Пчихнул и смолк мотор. Далековато! Услышат ли? Скрежетнуло железо по железу — рыбаки уценили кошками самолов, поднимают со дна, закрепляют на уключинах хребтовину. Перед тем, как начать темную, воровскую работу на реке, закурили. Огонек сверкнул, колебнулся и сгинул. Вслушиваются в ночь рыбаки, внюхиваются, а на них отовсюду жмет, надвигается тьма, и что в ней, во тьме той осенней, кромешной? Кабы только закон и рыбоинспектор — слуга и наблюдатель того закона, кабы только это…

«Матушка царица небесная! Спаси и сохрани душу грешную, — взмолился Игнатьич. — Клянусь родом и плодом: брошу рыбачить, убоину ли, рыбу ли до смертного часа ести не стану, травкой, одной травкой-огородиной пропитаюся. Клаше в ноги паду. Покарай ты меня, изверти руки-ноги, отыми мои язык, если я нарушу слово. Нет клятвы крепче, чем в огне да на воде…»

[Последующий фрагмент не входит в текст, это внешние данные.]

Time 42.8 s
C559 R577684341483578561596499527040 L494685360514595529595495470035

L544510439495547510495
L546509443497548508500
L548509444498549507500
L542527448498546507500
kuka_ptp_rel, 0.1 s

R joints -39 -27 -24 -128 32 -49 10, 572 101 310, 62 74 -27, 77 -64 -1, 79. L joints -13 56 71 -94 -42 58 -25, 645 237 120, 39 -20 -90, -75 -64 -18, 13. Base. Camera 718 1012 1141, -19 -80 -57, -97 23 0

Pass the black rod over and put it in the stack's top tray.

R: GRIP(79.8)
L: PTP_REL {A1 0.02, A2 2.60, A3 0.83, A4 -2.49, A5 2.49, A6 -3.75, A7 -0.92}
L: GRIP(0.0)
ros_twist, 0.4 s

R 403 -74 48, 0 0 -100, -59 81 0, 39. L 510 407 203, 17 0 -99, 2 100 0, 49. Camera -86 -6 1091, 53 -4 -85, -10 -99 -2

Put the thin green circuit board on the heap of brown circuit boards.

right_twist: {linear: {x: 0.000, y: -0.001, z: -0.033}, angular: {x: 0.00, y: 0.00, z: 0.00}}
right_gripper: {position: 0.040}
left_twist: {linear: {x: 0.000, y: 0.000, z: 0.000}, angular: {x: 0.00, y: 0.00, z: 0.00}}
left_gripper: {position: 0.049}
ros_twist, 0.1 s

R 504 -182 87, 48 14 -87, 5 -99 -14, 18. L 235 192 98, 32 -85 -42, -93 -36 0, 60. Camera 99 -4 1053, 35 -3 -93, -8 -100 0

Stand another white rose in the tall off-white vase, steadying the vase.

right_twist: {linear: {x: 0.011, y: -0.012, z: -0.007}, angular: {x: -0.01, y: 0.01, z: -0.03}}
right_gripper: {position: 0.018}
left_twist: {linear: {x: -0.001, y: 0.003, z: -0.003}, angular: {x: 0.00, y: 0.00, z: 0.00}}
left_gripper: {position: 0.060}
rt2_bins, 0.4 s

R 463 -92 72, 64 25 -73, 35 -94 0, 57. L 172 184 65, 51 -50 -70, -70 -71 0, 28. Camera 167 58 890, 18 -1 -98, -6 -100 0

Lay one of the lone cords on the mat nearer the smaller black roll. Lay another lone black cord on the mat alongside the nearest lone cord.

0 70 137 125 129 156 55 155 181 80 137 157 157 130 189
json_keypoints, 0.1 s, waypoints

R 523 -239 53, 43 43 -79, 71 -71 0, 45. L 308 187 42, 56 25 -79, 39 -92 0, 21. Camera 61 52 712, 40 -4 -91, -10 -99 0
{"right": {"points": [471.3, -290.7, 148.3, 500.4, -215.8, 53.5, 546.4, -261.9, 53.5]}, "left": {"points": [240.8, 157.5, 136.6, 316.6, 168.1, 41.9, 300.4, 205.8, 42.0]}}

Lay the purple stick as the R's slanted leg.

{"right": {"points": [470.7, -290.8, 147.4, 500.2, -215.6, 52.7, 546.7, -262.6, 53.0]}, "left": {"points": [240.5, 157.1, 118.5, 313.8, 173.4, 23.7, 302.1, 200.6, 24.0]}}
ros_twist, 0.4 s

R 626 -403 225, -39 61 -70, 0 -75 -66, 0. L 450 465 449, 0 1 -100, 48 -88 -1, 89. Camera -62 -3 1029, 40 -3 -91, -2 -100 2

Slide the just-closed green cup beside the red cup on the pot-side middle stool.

Игнатьич вобрал в себя воздух, разжал рот — над рекой пронесся вой и гавканье какое-то. В лодке так и порешат: зверь подошел к реке, воет, надрывается, суля беду. Подышав на грудь, Игнатьич скопил в себе теплого воздуха и хриплым, всасывающе-жалостным голосом позвал:

— Бра-а-а-ат! Бра-а-ат-ка-а-а-а!

Лодочный мотор взвизгнул, донесся запах горелого бензина, вроде бы даже теплом от него нанесло. «Слово! Человеческое слово! Что сильней и понятней тебя? Братка конец бросил! Человек! У него горе такое. Тайку сгубили. Дочь! А я его, как мальчишку, словами сек принародно! Гордыня! Тайка, племянница моя ангельская… Я тебя сегодня оплакивал, мне за тебя зачлось…»

— За Опарихой навроде? — узнал Игнатьич голос механика совхозной самоходки.

«Тоже хороший человек! Пусть и попивает, дак ведь нонче какой это грех? Хорошие сплошь на земле люди живут. Зачем вот только жадничают, в рвачестве доходят до потери облика, живут разъединенно, заглазно. Им бы помочь в себя и друг в дружку вглядеться…»

— Э-эй, кто тут? — приглушив мотор, спросили из темноты совсем близко.

— Спаси-и-ите-е-е-е!

Как его перевалили через борт, как вынимали из тела острые крючки и срывали с него мокрую одежду — Игнатьич не помнил. Он поперхнулся, когда горло и нутро обожгло водкой. В дождевик, в телогрейки завернутый, лежал Игнатьич на подтоварнике. Под ним шевелились и царапались плащами стерляди. Он хотел сдвинуться в сторону, думая, что эта стерляди подбрасывают его и лодку так, что не только камни на берегу, но и звезды в небе стронулись с места, катаются, клацают друг о дружку.